Preventive measures include avoiding mosquito bites Vaccinations The most effective prevention method to prevent outbreaks is to reduce the number of mosquitoes and limiting mosquito bites through the use of diethyl toluamide (DEET), the use of mosquito nets and protective clothing. During outbreaks in the jungle, people should temporarily leave the area until the actual immunization and mosquito control. Rapid mass yellow fever vaccination of the population is used to control a current yellow fever outbreak by immunization. A single dose of the vaccine can provide lifelong immunity against yellow fever.

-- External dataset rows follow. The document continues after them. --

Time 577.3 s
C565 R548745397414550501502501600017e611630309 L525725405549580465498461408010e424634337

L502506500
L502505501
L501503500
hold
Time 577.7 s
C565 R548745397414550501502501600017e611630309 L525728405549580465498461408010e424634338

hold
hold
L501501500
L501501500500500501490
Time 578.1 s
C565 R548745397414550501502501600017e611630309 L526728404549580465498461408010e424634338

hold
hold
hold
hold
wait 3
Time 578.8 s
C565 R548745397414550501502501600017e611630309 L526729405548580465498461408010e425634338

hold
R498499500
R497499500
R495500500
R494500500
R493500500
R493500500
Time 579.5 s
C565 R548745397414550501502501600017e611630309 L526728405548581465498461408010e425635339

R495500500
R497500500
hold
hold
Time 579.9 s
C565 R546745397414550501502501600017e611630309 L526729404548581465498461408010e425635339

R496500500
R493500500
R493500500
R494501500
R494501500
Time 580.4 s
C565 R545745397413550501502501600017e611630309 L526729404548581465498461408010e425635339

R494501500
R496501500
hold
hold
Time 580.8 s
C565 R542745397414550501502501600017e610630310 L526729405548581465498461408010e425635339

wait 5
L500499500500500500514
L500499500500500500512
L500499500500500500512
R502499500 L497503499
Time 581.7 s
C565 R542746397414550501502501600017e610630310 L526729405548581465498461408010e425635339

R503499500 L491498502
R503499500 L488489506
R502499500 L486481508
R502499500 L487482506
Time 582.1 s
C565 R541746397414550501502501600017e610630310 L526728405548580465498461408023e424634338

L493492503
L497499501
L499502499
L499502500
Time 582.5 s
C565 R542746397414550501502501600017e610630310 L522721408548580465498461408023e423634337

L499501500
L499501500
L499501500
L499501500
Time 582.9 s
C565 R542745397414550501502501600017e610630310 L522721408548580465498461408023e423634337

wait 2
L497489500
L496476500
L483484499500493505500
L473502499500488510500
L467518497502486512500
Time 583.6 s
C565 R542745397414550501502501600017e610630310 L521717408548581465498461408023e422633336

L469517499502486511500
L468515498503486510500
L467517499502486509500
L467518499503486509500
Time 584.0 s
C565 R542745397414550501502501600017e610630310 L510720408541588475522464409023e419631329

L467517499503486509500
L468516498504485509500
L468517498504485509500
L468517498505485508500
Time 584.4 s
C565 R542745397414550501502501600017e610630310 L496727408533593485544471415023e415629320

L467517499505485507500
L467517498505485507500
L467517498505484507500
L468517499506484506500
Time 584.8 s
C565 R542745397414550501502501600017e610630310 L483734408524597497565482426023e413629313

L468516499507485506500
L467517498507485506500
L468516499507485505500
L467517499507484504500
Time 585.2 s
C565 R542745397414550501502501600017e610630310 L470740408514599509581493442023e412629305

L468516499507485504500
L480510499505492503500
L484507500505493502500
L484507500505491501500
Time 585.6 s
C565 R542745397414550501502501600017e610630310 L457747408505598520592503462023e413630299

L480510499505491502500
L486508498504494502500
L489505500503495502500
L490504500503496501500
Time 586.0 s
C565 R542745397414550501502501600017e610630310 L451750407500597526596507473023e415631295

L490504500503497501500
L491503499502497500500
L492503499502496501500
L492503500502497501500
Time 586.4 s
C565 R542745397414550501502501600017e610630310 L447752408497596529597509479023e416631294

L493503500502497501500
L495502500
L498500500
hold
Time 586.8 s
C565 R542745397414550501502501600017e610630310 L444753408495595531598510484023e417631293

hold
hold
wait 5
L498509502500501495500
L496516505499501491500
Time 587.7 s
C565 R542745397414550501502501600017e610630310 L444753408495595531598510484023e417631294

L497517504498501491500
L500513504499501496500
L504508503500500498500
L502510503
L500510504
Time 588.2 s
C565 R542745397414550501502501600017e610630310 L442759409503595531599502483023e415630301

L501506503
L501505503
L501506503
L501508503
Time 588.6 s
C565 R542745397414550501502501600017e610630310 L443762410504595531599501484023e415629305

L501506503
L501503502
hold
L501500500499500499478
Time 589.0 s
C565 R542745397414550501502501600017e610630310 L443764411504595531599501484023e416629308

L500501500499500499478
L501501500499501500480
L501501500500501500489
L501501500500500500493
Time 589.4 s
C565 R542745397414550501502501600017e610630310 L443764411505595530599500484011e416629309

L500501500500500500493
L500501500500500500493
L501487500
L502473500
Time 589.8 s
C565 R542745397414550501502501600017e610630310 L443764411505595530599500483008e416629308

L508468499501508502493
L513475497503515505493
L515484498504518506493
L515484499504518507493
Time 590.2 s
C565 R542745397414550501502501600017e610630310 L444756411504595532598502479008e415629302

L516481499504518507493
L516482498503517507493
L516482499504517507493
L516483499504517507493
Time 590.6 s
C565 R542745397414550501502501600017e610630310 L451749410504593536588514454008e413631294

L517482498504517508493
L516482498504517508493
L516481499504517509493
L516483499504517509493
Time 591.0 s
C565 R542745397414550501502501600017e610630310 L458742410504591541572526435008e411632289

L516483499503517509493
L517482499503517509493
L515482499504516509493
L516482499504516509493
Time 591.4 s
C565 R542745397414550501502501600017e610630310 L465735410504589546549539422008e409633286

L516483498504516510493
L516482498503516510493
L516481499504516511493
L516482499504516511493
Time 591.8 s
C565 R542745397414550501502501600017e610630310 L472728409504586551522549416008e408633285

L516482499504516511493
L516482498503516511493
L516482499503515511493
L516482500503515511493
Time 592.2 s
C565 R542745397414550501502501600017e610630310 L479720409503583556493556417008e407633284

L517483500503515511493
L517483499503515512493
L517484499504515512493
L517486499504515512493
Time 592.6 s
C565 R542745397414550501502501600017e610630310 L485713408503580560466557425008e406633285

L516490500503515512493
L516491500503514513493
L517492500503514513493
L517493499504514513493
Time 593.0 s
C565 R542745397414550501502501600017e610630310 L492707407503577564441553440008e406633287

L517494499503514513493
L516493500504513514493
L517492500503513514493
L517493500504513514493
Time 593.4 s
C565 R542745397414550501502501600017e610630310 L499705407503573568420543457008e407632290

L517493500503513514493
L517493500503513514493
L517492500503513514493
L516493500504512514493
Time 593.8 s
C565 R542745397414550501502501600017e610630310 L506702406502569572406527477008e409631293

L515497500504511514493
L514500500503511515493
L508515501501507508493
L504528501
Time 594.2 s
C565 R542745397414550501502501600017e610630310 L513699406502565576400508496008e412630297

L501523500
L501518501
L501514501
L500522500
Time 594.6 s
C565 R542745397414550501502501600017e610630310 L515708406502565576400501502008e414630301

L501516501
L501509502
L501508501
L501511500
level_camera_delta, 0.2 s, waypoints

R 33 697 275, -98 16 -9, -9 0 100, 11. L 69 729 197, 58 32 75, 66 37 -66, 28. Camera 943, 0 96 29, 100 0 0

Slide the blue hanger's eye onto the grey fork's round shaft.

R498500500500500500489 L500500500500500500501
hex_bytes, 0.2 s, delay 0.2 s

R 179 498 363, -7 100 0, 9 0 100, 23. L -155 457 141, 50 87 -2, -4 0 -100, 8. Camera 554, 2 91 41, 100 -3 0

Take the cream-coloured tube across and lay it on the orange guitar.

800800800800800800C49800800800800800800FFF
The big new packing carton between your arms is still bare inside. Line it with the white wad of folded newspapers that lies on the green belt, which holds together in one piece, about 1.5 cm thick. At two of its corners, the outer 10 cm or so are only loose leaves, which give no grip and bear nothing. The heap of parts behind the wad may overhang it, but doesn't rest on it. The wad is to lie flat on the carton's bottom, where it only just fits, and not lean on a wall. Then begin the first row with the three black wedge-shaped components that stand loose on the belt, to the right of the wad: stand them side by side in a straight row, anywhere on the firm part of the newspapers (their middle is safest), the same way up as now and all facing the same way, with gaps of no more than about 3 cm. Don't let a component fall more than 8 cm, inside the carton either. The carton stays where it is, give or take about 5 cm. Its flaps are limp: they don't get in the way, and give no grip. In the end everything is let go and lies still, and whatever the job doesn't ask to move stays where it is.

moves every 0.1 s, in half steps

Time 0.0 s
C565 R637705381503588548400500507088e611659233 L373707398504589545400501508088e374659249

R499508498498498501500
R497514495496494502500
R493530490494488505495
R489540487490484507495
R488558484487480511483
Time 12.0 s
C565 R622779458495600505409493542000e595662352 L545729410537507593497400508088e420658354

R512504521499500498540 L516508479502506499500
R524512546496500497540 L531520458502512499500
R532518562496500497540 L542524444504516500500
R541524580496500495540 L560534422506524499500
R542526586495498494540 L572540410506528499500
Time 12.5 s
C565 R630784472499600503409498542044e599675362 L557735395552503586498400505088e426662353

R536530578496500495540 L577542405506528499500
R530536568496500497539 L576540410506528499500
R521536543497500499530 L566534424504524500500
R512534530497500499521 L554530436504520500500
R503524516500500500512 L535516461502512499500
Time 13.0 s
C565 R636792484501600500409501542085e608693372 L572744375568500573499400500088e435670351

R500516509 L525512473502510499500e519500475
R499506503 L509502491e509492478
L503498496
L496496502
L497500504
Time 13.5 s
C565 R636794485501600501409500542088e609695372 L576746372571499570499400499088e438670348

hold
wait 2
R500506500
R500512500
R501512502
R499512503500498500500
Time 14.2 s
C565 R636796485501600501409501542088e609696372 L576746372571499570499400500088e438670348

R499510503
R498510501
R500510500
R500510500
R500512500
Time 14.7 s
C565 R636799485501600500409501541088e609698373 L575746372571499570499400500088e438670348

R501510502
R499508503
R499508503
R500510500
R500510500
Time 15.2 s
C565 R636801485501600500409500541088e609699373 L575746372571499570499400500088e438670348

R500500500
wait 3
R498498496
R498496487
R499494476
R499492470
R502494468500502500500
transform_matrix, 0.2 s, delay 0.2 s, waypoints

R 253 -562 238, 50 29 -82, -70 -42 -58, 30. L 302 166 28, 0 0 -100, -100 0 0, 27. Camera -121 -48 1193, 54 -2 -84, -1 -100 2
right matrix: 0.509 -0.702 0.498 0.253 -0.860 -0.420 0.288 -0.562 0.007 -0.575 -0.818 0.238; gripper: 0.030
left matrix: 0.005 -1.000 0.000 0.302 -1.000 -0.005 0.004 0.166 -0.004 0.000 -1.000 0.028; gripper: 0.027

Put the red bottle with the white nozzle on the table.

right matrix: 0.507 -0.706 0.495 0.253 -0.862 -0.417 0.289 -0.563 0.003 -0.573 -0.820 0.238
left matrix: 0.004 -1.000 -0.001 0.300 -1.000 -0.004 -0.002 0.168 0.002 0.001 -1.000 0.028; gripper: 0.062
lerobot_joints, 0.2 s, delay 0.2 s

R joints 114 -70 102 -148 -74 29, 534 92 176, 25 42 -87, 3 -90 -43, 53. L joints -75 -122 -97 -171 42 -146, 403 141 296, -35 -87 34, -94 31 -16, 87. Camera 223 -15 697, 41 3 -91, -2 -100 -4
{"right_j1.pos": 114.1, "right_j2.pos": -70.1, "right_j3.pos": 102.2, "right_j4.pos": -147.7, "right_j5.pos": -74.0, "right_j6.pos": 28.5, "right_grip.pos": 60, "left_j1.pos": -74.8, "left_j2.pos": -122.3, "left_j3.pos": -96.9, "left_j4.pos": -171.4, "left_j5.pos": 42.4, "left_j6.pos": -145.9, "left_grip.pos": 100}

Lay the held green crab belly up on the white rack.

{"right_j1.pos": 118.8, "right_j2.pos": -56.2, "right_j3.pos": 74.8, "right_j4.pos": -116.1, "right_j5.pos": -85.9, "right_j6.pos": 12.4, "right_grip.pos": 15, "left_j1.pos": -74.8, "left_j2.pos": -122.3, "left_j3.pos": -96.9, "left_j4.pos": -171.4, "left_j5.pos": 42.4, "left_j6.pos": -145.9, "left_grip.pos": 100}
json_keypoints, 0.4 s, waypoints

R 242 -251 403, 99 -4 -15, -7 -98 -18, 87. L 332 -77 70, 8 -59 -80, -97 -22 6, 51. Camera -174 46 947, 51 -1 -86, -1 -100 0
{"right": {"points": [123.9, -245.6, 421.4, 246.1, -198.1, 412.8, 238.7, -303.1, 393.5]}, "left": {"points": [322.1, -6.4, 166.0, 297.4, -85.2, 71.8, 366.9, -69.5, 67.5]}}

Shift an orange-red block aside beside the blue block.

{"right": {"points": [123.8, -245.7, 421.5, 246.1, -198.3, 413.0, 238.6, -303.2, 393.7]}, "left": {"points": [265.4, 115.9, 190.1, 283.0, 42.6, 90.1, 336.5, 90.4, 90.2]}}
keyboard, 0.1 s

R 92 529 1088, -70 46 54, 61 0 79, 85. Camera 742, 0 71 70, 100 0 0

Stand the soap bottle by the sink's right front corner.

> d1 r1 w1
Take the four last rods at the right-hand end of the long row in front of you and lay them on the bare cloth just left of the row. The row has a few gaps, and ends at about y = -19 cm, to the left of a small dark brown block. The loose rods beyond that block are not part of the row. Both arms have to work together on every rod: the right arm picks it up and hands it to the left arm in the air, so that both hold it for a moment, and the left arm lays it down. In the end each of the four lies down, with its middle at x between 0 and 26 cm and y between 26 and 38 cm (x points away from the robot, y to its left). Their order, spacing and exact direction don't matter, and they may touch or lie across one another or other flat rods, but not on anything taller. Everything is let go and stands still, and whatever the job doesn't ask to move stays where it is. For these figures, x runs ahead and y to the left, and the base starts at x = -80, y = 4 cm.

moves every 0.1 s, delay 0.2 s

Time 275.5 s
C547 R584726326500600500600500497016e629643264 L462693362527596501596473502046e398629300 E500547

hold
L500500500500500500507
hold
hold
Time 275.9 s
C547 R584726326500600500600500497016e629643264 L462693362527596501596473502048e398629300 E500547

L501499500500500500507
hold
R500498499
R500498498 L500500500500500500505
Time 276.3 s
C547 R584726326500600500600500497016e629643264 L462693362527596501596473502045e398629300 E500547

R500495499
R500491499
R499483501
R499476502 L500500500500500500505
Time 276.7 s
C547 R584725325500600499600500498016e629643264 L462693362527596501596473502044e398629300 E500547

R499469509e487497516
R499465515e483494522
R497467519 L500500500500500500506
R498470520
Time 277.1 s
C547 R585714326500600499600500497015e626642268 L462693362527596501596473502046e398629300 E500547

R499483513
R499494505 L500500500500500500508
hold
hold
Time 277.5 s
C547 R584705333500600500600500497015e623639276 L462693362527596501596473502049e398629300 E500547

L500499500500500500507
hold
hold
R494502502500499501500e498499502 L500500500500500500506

For travelers to endemic areas, an active immunization with the 17D strain an attenuated yellow fever vaccine is live (0.5 ml s.c. every 10 years) indexed and effectively to 95%. Although one dose of yellow fever vaccine provides long-lasting protection, WHO and the Advisory Committee of the CDC on Immunization Practices do not recommend implementing booster dosages for most travelers every 10 years, is not known at all points of entry that this requirement was abolished; Thus, it is probably safer to get the booster and not to risk not being allowed to enter. In Germany, the vaccine must be administered only by authorized yellow fever vaccination centers (CDC: yellow fever vaccination). In the following cases, the vaccine is contraindicated: Pregnant infants <6 mo people with impaired immunity When children aged 6-8 months traveling in an endemic area cannot be avoided, should discuss parents vaccination with their doctor because the vaccine usually is available only from the age of 9 months. To prevent further mosquito-related transfers infected patients in rooms should be isolated that have tight-fitting window screens and were treated with insecticides.